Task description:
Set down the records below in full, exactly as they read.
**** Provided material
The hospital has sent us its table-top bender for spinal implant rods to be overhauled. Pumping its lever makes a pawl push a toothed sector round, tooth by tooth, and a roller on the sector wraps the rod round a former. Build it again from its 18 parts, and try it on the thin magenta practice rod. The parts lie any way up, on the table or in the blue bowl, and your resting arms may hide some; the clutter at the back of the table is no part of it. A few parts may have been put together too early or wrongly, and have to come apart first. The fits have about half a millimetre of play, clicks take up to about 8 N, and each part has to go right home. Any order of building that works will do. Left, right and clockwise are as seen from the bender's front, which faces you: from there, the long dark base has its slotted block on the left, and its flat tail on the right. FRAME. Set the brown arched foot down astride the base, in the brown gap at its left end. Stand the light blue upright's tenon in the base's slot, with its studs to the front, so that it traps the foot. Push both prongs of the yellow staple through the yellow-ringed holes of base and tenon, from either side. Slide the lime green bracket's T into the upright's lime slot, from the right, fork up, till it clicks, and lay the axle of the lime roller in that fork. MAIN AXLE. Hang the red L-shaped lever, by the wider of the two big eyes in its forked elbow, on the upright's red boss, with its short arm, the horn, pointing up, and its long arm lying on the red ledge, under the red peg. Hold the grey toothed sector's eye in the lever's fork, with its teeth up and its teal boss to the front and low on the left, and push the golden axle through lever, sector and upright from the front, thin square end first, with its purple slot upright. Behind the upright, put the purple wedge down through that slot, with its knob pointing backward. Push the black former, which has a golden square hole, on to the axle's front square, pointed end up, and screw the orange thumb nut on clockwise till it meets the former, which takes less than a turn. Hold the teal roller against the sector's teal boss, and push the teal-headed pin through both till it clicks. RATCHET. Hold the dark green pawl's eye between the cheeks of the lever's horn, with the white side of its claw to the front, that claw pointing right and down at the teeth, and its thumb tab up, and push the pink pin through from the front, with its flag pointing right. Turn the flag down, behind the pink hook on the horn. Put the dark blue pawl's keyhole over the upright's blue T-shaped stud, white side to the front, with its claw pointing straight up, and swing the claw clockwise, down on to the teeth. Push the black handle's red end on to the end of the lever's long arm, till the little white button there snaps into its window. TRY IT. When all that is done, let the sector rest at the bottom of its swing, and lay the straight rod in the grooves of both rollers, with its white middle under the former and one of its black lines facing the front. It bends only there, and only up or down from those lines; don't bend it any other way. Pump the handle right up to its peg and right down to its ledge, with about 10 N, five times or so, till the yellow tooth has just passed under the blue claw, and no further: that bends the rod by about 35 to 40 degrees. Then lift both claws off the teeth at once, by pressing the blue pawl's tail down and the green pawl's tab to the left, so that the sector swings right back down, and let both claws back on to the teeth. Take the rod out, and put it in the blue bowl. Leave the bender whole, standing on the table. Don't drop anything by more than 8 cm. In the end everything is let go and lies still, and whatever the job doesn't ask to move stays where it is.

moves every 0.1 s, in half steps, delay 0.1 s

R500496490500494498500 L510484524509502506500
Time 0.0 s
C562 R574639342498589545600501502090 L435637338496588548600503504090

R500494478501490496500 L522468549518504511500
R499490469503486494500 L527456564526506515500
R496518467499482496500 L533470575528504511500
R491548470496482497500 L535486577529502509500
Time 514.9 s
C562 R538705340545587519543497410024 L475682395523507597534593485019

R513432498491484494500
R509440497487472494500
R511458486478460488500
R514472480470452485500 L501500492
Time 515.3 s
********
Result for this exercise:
The hospital has sent us its table-top bender for spinal implant rods to be overhauled. Pumping its lever makes a pawl push a toothed sector round, tooth by tooth, and a roller on the sector wraps the rod round a former. Build it again from its 18 parts, and try it on the thin magenta practice rod. The parts lie any way up, on the table or in the blue bowl, and your resting arms may hide some; the clutter at the back of the table is no part of it. A few parts may have been put together too early or wrongly, and have to come apart first. The fits have about half a millimetre of play, clicks take up to about 8 N, and each part has to go right home. Any order of building that works will do. Left, right and clockwise are as seen from the bender's front, which faces you: from there, the long dark base has its slotted block on the left, and its flat tail on the right. FRAME. Set the brown arched foot down astride the base, in the brown gap at its left end. Stand the light blue upright's tenon in the base's slot, with its studs to the front, so that it traps the foot. Push both prongs of the yellow staple through the yellow-ringed holes of base and tenon, from either side. Slide the lime green bracket's T into the upright's lime slot, from the right, fork up, till it clicks, and lay the axle of the lime roller in that fork. MAIN AXLE. Hang the red L-shaped lever, by the wider of the two big eyes in its forked elbow, on the upright's red boss, with its short arm, the horn, pointing up, and its long arm lying on the red ledge, under the red peg. Hold the grey toothed sector's eye in the lever's fork, with its teeth up and its teal boss to the front and low on the left, and push the golden axle through lever, sector and upright from the front, thin square end first, with its purple slot upright. Behind the upright, put the purple wedge down through that slot, with its knob pointing backward. Push the black former, which has a golden square hole, on to the axle's front square, pointed end up, and screw the orange thumb nut on clockwise till it meets the former, which takes less than a turn. Hold the teal roller against the sector's teal boss, and push the teal-headed pin through both till it clicks. RATCHET. Hold the dark green pawl's eye between the cheeks of the lever's horn, with the white side of its claw to the front, that claw pointing right and down at the teeth, and its thumb tab up, and push the pink pin through from the front, with its flag pointing right. Turn the flag down, behind the pink hook on the horn. Put the dark blue pawl's keyhole over the upright's blue T-shaped stud, white side to the front, with its claw pointing straight up, and swing the claw clockwise, down on to the teeth. Push the black handle's red end on to the end of the lever's long arm, till the little white button there snaps into its window. TRY IT. When all that is done, let the sector rest at the bottom of its swing, and lay the straight rod in the grooves of both rollers, with its white middle under the former and one of its black lines facing the front. It bends only there, and only up or down from those lines; don't bend it any other way. Pump the handle right up to its peg and right down to its ledge, with about 10 N, five times or so, till the yellow tooth has just passed under the blue claw, and no further: that bends the rod by about 35 to 40 degrees. Then lift both claws off the teeth at once, by pressing the blue pawl's tail down and the green pawl's tab to the left, so that the sector swings right back down, and let both claws back on to the teeth. Take the rod out, and put it in the blue bowl. Leave the bender whole, standing on the table. Don't drop anything by more than 8 cm. In the end everything is let go and lies still, and whatever the job doesn't ask to move stays where it is.

moves every 0.1 s, in half steps, delay 0.1 s

R500496490500494498500 L510484524509502506500
Time 0.0 s
C562 R574639342498589545600501502090 L435637338496588548600503504090

R500494478501490496500 L522468549518504511500
R499490469503486494500 L527456564526506515500
R496518467499482496500 L533470575528504511500
R491548470496482497500 L535486577529502509500
Time 514.9 s
C562 R538705340545587519543497410024 L475682395523507597534593485019

R513432498491484494500
R509440497487472494500
R511458486478460488500
R514472480470452485500 L501500492
Time 515.3 s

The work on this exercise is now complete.